- Written by: Rob Burnett
- Produced by: Charlie Bloom
- Starring: Marv Albert Frank Layden
- Production company: NBA Entertainment
- Distributed by: CBS/Fox Video
- Release date: 1989;
- Running time: 45 minutes
- Country: United States
- Language: English

= Dazzling Dunks and Basketball Bloopers =

Dazzling Dunks and Basketball Bloopers is a 1989 American sports compilation film that features highlights and bloopers from the NBA from its beginning to the film's release in 1989. The film is hosted by broadcaster Marv Albert and former Utah Jazz coach and executive Frank Layden.

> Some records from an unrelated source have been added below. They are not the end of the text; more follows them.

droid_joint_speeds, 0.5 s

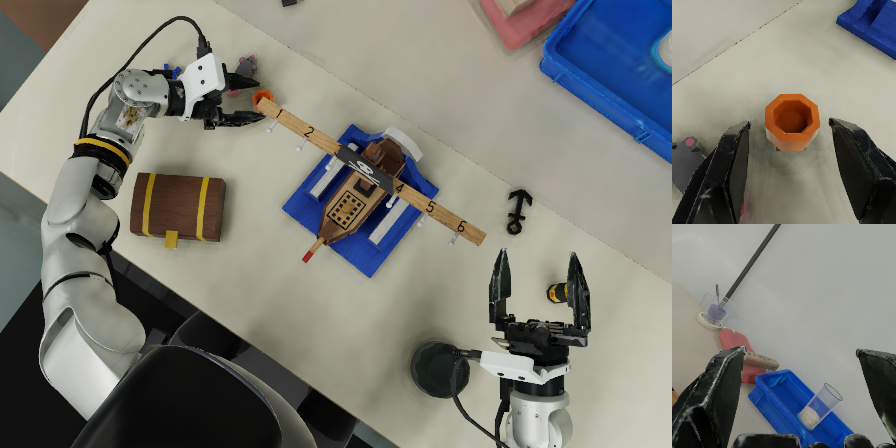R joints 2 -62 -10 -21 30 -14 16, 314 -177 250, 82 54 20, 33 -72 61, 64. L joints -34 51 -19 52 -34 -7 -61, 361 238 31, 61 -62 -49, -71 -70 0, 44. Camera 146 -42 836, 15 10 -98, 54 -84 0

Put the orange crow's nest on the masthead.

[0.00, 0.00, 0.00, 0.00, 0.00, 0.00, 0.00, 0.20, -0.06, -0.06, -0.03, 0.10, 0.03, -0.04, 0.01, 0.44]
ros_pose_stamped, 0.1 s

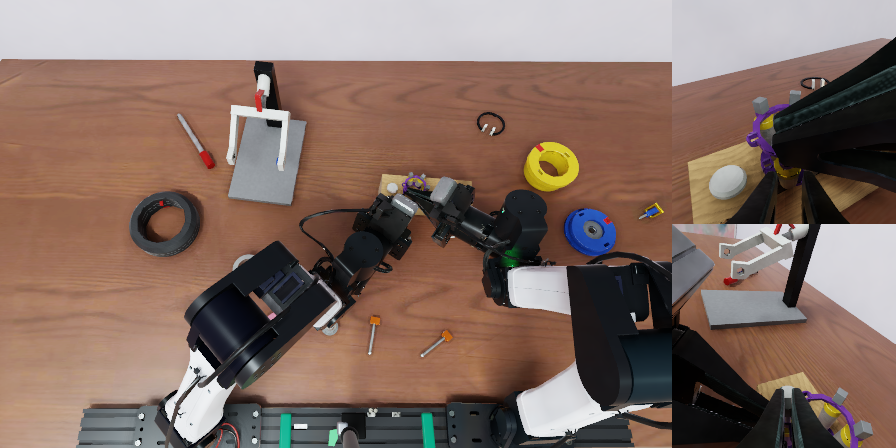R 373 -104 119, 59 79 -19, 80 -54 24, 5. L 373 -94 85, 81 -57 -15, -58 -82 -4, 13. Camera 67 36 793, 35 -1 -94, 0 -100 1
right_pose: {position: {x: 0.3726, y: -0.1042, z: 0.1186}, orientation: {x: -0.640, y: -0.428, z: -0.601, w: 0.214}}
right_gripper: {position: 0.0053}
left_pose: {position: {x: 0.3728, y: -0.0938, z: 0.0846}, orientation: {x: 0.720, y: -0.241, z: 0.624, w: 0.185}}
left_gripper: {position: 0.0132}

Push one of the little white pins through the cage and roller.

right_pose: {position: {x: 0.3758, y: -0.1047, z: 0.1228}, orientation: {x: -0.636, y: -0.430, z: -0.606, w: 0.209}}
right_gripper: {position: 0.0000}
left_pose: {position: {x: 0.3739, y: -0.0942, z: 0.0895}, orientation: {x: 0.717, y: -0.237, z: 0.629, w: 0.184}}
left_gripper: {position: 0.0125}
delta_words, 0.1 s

The VHS release of the film was originally distributed free with a subscription to Sports Illustrated magazine.

A sequel, titled The All-New Dazzling Dunks and Basketball Bloopers, was made in 1990, again featuring Albert and Layden as hosts.

==Cast==
- Marv Albert
- Frank Layden

==Synopsis==
The first video contains footage of slam dunks by NBA players such as Julius Erving, Dominique Wilkins, Michael Jordan, and Darryl Dawkins, and a large number of bloopers by various players, including Danny Ainge, Bill Walton, and Frank Johnson. Recaps of NBA slam dunk contests from 1984 to 1988 are also shown.

The second video features brief biographies of NBA personalities including Darryl Dawkins, Bill Walton, John Salley and Frank Layden, as well as footage of dolphins playing basketball, a group playing basketball while riding horses and a group playing basketball on ice skates. Recaps of the 1989 and 1990 NBA slam dunk contest are also shown.